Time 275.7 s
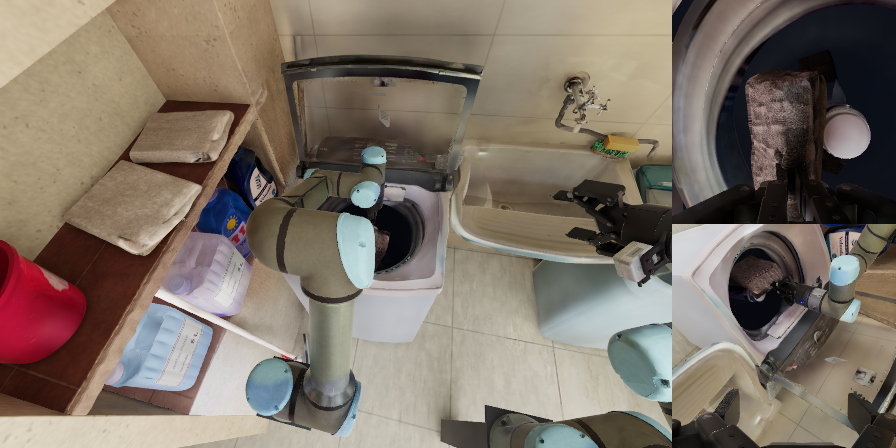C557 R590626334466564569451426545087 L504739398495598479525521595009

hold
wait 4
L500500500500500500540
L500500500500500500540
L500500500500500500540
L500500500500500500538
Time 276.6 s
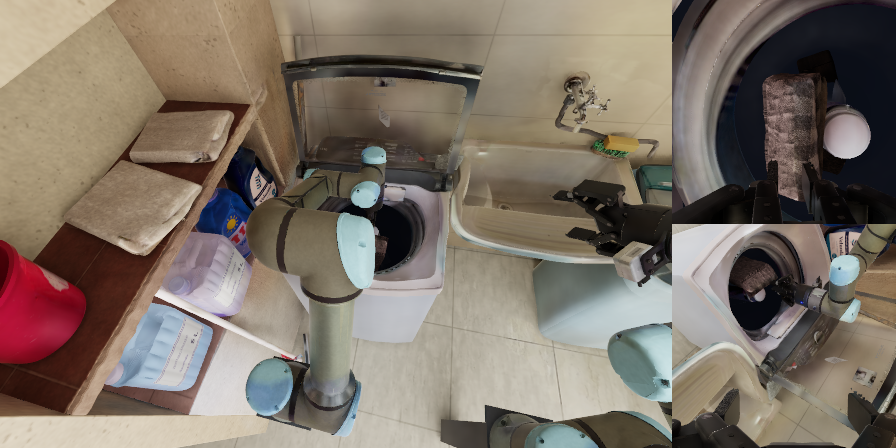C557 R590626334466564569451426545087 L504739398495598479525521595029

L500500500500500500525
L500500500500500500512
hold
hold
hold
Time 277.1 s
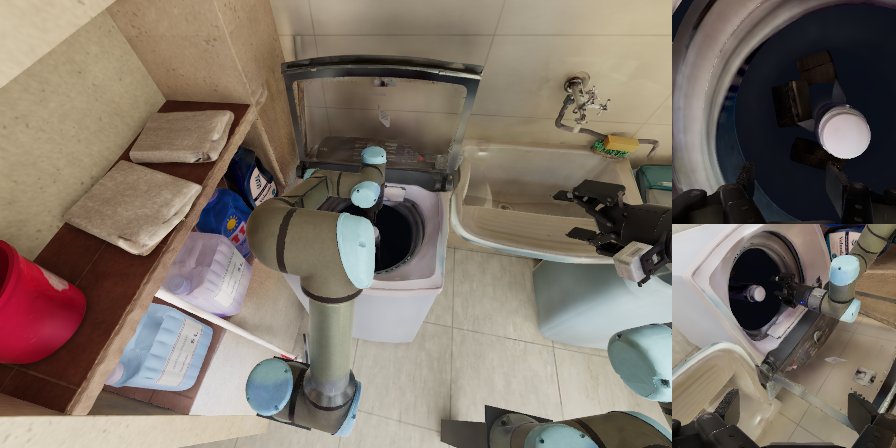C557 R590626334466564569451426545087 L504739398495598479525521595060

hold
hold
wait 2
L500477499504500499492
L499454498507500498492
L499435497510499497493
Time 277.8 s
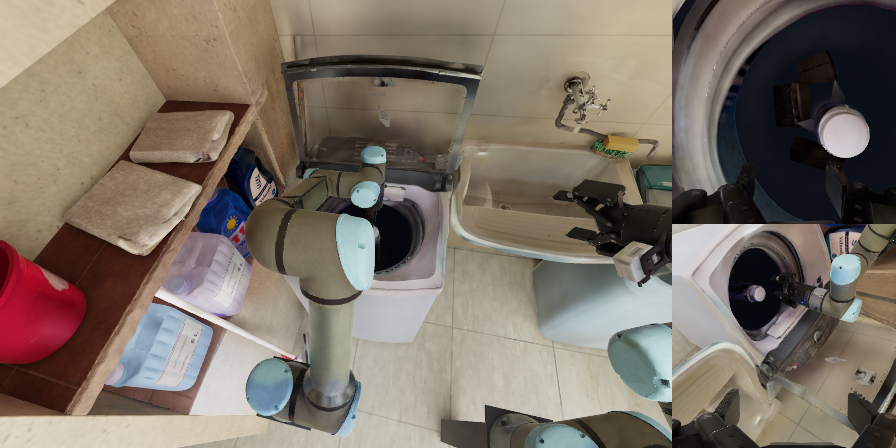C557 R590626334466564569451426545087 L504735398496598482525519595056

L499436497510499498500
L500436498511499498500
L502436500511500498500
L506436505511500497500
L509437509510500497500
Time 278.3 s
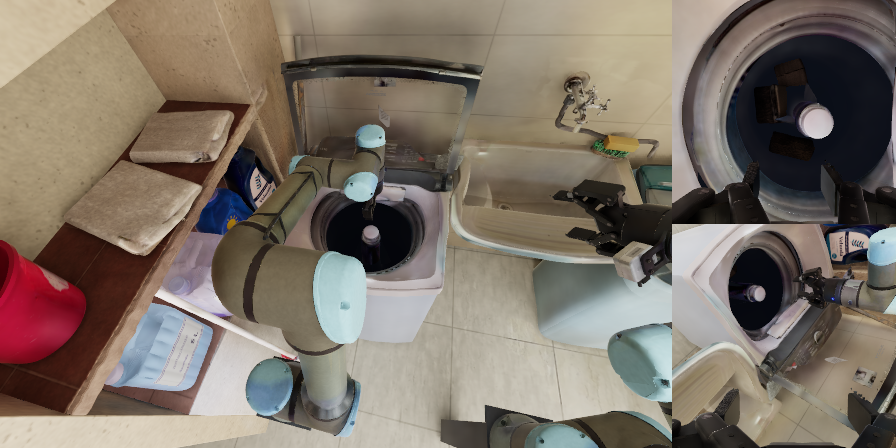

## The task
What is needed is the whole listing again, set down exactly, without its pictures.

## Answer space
Time 275.7 s
C557 R590626334466564569451426545087 L504739398495598479525521595009

hold
wait 4
L500500500500500500540
L500500500500500500540
L500500500500500500540
L500500500500500500538
Time 276.6 s
C557 R590626334466564569451426545087 L504739398495598479525521595029

L500500500500500500525
L500500500500500500512
hold
hold
hold
Time 277.1 s
C557 R590626334466564569451426545087 L504739398495598479525521595060

hold
hold
wait 2
L500477499504500499492
L499454498507500498492
L499435497510499497493
Time 277.8 s
C557 R590626334466564569451426545087 L504735398496598482525519595056

L499436497510499498500
L500436498511499498500
L502436500511500498500
L506436505511500497500
L509437509510500497500
Time 278.3 s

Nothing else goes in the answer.